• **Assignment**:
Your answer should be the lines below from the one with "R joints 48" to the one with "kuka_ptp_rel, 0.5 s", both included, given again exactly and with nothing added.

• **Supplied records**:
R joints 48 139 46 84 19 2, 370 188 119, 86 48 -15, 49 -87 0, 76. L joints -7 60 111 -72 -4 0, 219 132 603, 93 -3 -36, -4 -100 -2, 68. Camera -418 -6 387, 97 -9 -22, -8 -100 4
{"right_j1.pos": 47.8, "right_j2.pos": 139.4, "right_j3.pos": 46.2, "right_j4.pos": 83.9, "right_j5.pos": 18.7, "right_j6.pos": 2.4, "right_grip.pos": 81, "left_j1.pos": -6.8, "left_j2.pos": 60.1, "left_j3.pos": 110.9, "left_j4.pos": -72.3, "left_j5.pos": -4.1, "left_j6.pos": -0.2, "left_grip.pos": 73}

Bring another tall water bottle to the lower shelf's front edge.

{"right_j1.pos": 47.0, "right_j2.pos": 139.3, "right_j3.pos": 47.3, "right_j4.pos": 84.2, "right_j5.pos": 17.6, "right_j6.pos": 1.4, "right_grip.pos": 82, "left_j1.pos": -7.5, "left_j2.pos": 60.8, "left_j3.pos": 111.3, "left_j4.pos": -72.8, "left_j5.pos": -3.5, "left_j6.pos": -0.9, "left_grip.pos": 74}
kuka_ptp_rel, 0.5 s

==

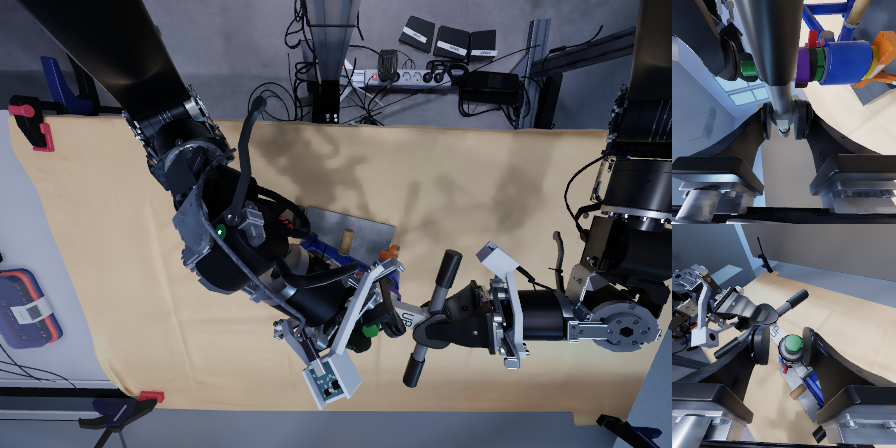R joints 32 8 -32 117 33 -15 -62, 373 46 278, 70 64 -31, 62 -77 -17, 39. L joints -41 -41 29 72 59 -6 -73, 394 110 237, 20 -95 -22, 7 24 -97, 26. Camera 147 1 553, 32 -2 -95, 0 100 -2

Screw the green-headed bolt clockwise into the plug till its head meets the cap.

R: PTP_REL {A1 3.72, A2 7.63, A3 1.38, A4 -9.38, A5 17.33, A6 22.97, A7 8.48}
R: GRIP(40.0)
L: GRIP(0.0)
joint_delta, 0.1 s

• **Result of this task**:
R joints 48 139 46 84 19 2, 370 188 119, 86 48 -15, 49 -87 0, 76. L joints -7 60 111 -72 -4 0, 219 132 603, 93 -3 -36, -4 -100 -2, 68. Camera -418 -6 387, 97 -9 -22, -8 -100 4
{"right_j1.pos": 47.8, "right_j2.pos": 139.4, "right_j3.pos": 46.2, "right_j4.pos": 83.9, "right_j5.pos": 18.7, "right_j6.pos": 2.4, "right_grip.pos": 81, "left_j1.pos": -6.8, "left_j2.pos": 60.1, "left_j3.pos": 110.9, "left_j4.pos": -72.3, "left_j5.pos": -4.1, "left_j6.pos": -0.2, "left_grip.pos": 73}

Bring another tall water bottle to the lower shelf's front edge.

{"right_j1.pos": 47.0, "right_j2.pos": 139.3, "right_j3.pos": 47.3, "right_j4.pos": 84.2, "right_j5.pos": 17.6, "right_j6.pos": 1.4, "right_grip.pos": 82, "left_j1.pos": -7.5, "left_j2.pos": 60.8, "left_j3.pos": 111.3, "left_j4.pos": -72.8, "left_j5.pos": -3.5, "left_j6.pos": -0.9, "left_grip.pos": 74}
kuka_ptp_rel, 0.5 s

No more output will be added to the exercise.